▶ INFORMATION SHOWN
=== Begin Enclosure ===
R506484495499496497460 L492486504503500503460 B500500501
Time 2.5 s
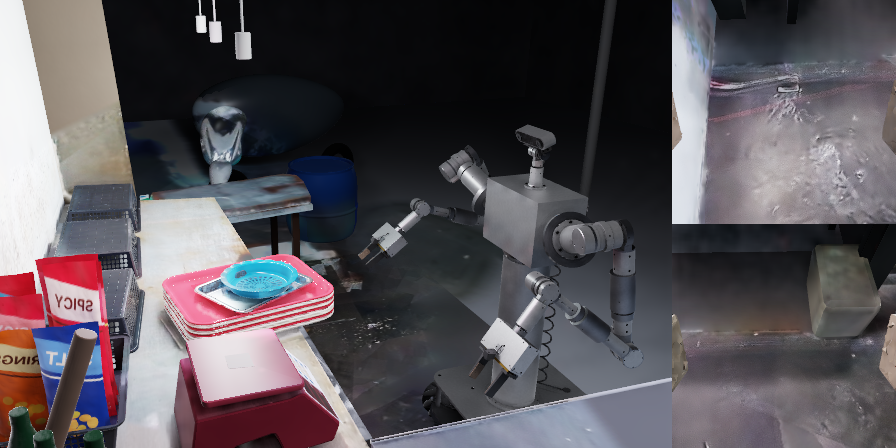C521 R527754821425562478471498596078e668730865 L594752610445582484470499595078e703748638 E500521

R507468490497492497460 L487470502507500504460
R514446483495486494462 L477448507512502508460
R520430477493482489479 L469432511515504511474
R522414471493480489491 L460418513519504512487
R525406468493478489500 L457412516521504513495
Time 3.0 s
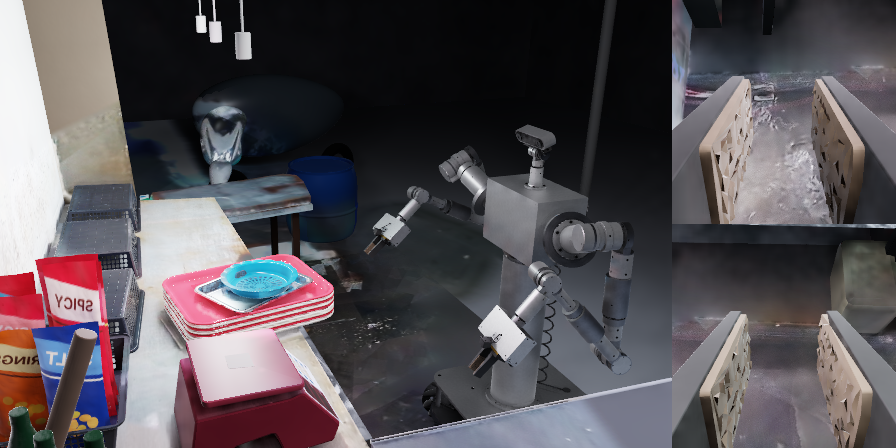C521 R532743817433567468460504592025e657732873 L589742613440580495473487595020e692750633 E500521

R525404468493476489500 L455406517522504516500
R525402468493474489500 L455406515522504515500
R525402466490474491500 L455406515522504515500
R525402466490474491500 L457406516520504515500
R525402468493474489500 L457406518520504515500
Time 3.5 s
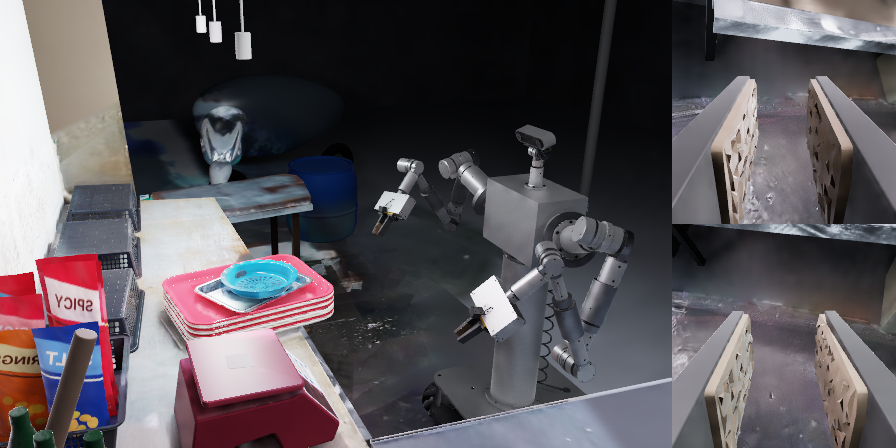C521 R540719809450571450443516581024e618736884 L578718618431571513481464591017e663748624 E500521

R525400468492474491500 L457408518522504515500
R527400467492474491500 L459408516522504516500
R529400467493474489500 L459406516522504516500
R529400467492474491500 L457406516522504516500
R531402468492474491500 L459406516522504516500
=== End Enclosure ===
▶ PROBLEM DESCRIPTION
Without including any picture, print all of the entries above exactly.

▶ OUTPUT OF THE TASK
R506484495499496497460 L492486504503500503460 B500500501
Time 2.5 s
C521 R527754821425562478471498596078e668730865 L594752610445582484470499595078e703748638 E500521

R507468490497492497460 L487470502507500504460
R514446483495486494462 L477448507512502508460
R520430477493482489479 L469432511515504511474
R522414471493480489491 L460418513519504512487
R525406468493478489500 L457412516521504513495
Time 3.0 s
C521 R532743817433567468460504592025e657732873 L589742613440580495473487595020e692750633 E500521

R525404468493476489500 L455406517522504516500
R525402468493474489500 L455406515522504515500
R525402466490474491500 L455406515522504515500
R525402466490474491500 L457406516520504515500
R525402468493474489500 L457406518520504515500
Time 3.5 s
C521 R540719809450571450443516581024e618736884 L578718618431571513481464591017e663748624 E500521

R525400468492474491500 L457408518522504515500
R527400467492474491500 L459408516522504516500
R529400467493474489500 L459406516522504516500
R529400467492474491500 L457406516522504516500
R531402468492474491500 L459406516522504516500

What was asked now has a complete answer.